Major oil producers are not expected to be able to rein in prices, which have soared after Russia's invasion of Ukraine, at talks this week
— Vienna (AFP)

Saudi Arabia, Russia and other top oil producers on Wednesday agreed to hold firm on only gradually opening the taps despite Russia's assault on Ukraine sending prices spiralling.

Both WTI crude and Brent broke above $110 a barrel Wednesday. Brent is at a high last seen in 2014, while WTI is at levels not seen since 2013.

But the 23-member OPEC+ group -- at monthly back-to-back meetings that lasted less than an hour -- decided to stick to a decision from last year for an output target of 400,000 barrels per day for April as well.

"The decision from OPEC+ was entirely expected. The group continues to believe that any imbalances are temporary and they appear to be applying the same logic to the invasion of Ukraine, probably due to reassurances from Russia," Craig Erlam from OANDA said.

- 'Important relationship' -

On Sunday, OPEC leader Riyadh confirmed the commitment of the 13-country group to the agreement with its 10 partners, led by Moscow, which faces international criticism and sanctions over its invasion of Ukraine.

Crown Prince Mohammed bin Salman "affirmed the kingdom's keenness on the stability and balance of oil markets," according to the Saudi Press Agency.

"Saudi Arabia is siding with Russia to maintain this very important relationship within OPEC+," Bjarne Schieldrop of Seb said, adding it was "important to maintain and defend that relationship".

Wednesday's meetings, held via video conference, come a day after International Energy Agency (IEA) countries agreed to release 60 million barrels of oil to stabilise global markets.

The United States will contribute half of the amount, President Joe Biden announced.

But the move has failed to assure markets, and analysts had low expectations that OPEC+ would take any decision to rein in surging prices.

"The honest truth is that the OPEC nations are loving these high oil prices, but will never admit it. Their motto is: 'why fix it if it ain’t broken?'" ThinkMarkets analyst Fawad Razaqzada said.

- 'Paper promise' -

OPEC+ has so far resisted pressure from major oil consumers, such as the US, to open the taps more as some of its members, including Nigeria and Angola, struggle to meet quotas.

Between December and January, OPEC members boosted their production by 64,000 barrels per day (bpd), far below their 400,000 bpd agreement, according to the organisation's last monthly report.

"The pledge from OPEC+ to increase supply is so far a paper promise... adding to the shortness in the supply market and further stoking the bullish price environment," Louise Dickson of Rystad Energy said ahead of the meeting.
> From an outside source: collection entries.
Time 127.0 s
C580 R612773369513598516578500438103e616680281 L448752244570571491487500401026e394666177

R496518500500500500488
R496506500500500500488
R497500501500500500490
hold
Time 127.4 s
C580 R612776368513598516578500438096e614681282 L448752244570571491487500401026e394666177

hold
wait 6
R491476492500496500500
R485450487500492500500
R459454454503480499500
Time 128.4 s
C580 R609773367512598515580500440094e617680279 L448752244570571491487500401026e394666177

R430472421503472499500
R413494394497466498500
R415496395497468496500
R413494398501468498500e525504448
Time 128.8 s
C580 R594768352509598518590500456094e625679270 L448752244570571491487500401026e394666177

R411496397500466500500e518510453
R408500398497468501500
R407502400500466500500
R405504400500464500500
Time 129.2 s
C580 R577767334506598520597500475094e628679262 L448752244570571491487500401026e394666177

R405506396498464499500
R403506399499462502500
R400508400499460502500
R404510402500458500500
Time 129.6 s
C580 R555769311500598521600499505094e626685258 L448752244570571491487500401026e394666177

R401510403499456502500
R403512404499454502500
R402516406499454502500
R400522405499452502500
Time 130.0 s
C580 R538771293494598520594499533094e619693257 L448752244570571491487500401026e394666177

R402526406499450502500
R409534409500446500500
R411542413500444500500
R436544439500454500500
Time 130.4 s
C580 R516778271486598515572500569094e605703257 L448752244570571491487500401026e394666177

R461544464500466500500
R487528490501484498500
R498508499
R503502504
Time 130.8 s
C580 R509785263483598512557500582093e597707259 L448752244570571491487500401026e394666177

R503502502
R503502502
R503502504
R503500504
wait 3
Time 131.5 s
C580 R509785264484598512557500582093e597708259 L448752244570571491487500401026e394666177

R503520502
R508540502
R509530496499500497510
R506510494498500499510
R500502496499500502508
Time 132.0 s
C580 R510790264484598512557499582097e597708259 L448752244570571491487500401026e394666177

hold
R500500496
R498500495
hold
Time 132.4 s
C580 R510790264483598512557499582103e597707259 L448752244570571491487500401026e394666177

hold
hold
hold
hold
The Organization of the Petroleum Exporting Countries (OPEC), whose secretariat is based in Vienna, had drastically slashed production in 2020 as the Covid-19 pandemic began to spread through the world, pummelling demand and prices.

Wednesday's meeting takes place at a key moment as negotiations to revive the 2015 Iran nuclear deal are widely expected to come to a head in the coming days.

The deal provided sanctions relief for Tehran in return for strict curbs on its nuclear programme but has been disintegrating since former US president Donald Trump withdrew from it in 2018 and reimposed sanctions, including on Iran's oil exports.

If an agreement were to be found and sanctions lifted again, it could unlock the Iranian exports.